Var Energi and its partners have sanctioned the Previously Produced Fields Project in the Greater Ekofisk Area, targeting incremental recovery from reservoirs that have already been on stream. Operated by ConocoPhillips Skandinavia AS, the project is designed to bring additional volumes on stream from 2028 while extending the productive life of the wider Ekofisk hub.
The development is expected to deliver around 55 mmboe of net proved plus probable reserves. With a breakeven price below USD 35 per boe, rapid capital recovery, and an expected return above 25 percent, the project aligns squarely with the partners’ capital discipline and portfolio optimization strategy.
More strategically, PPF underpins the ambition to sustain production of 350 to 400 kboepd toward 2030 and beyond. Rather than chasing frontier exposure, the partners are doubling down on infrastructure led developments that monetize known resources at low unit cost.

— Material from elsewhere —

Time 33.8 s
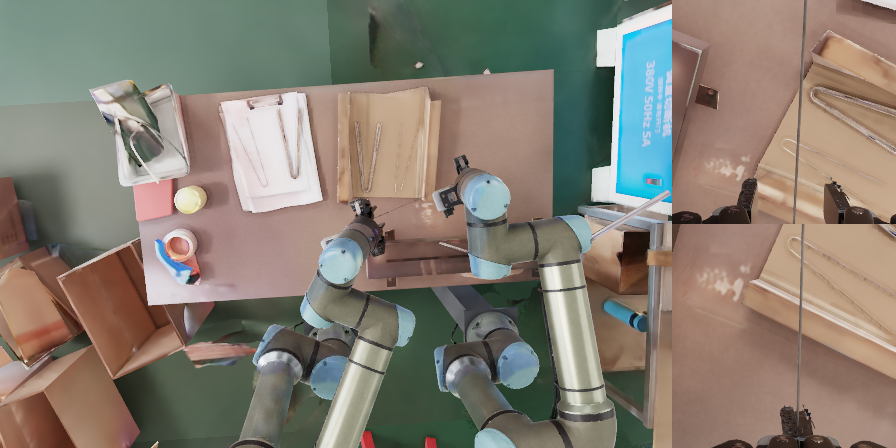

Brownfield strategy at work
PPF is a textbook example of modern North Sea brownfield execution. The project focuses on selective infill drilling, sidetracks, and targeted tie backs into existing facilities across the Greater Ekofisk Area. By leveraging platforms, processing capacity, and export infrastructure already in place, capital intensity is kept firmly under control.
This approach significantly reduces schedule risk and exposure to supply chain volatility. It also allows development decisions to be taken quickly, with a shorter cycle time from sanction to first oil compared with greenfield projects.
For operators, the attraction is clear. Brownfield projects like PPF deliver resilient economics across a wide oil price range while maintaining high recovery factors and strong cash flow generation. For the Norwegian shelf more broadly, it reinforces the role of mature hubs as long term production anchors.
EPC and contracting outlook
From an EPC and supply chain perspective, PPF does not translate into a single headline EPC award. Instead, value is distributed across multiple packages, favoring contractors with deep brownfield and offshore execution experience.
Based on EPCIntel.com benchmarking for comparable Ekofisk area developments, total non drilling capital expenditure for PPF is likely to fall in the USD 1.8 to 2.3 billion range.
Drilling and well related services typically represent the largest share of spend, often accounting for 45 to 50 percent of total capex on projects of this nature. This includes rig time, well construction, completions, and associated services. The key beneficiaries are drilling contractors, OCTG suppliers, directional drilling specialists, and integrated well services providers with a strong North Sea footprint.
Brownfield engineering, procurement, and construction activities are expected to represent around 20 to 25 percent of total spend. This scope covers detailed engineering, topside modifications, hook up work, and offshore installation campaigns. EPCIntel.com data suggests these packages typically range from USD 350 to 500 million, favoring established North Sea EPC contractors with long standing Ekofisk experience.
Subsea equipment and installation is estimated to account for 15 to 20 percent of project spend. This includes subsea trees, controls, umbilicals, manifolds, and tie in operations. Typical values for this segment range from USD 300 to 400 million, depending on final well count and configuration.
A further 5 to 10 percent of capital is usually allocated to maintenance, modifications, and life extension work. These scopes are often executed through framework agreements and smaller call off contracts, providing steady work for a wide range of Norwegian and regional suppliers.
Why Ekofisk still matters
While 55 mmboe may appear modest in a global context, the importance of PPF lies in its economics rather than its scale. Low cost barrels with fast payback remain highly attractive in an upstream market defined by selective capital allocation.
Ekofisk’s continued reinvestment highlights the strategic value of infrastructure ownership. Once platforms, pipelines, and processing facilities are in place, incremental developments can deliver outsized returns relative to capital deployed. This is particularly relevant as operators seek to balance shareholder returns with long term production resilience.
For the supply chain, projects like PPF provide visibility and continuity rather than boom and bust cycles. Smaller, repeatable scopes favor contractors that are embedded in the North Sea ecosystem and capable of executing safely and efficiently in a mature offshore environment.
Outlook
With sanction secured and first production targeted from 2028, the PPF Project adds another layer of longevity to the Greater Ekofisk Area. As capital discipline remains central to upstream investment decisions, similar brownfield developments are expected to dominate Norwegian project sanctioning over the coming years.
For EPC contractors and suppliers, PPF is less about a single contract award and more about sustained opportunity. It reinforces a clear message from the Norwegian shelf, mature assets, when managed with discipline and technical depth, continue to deliver competitive returns well into the next decade.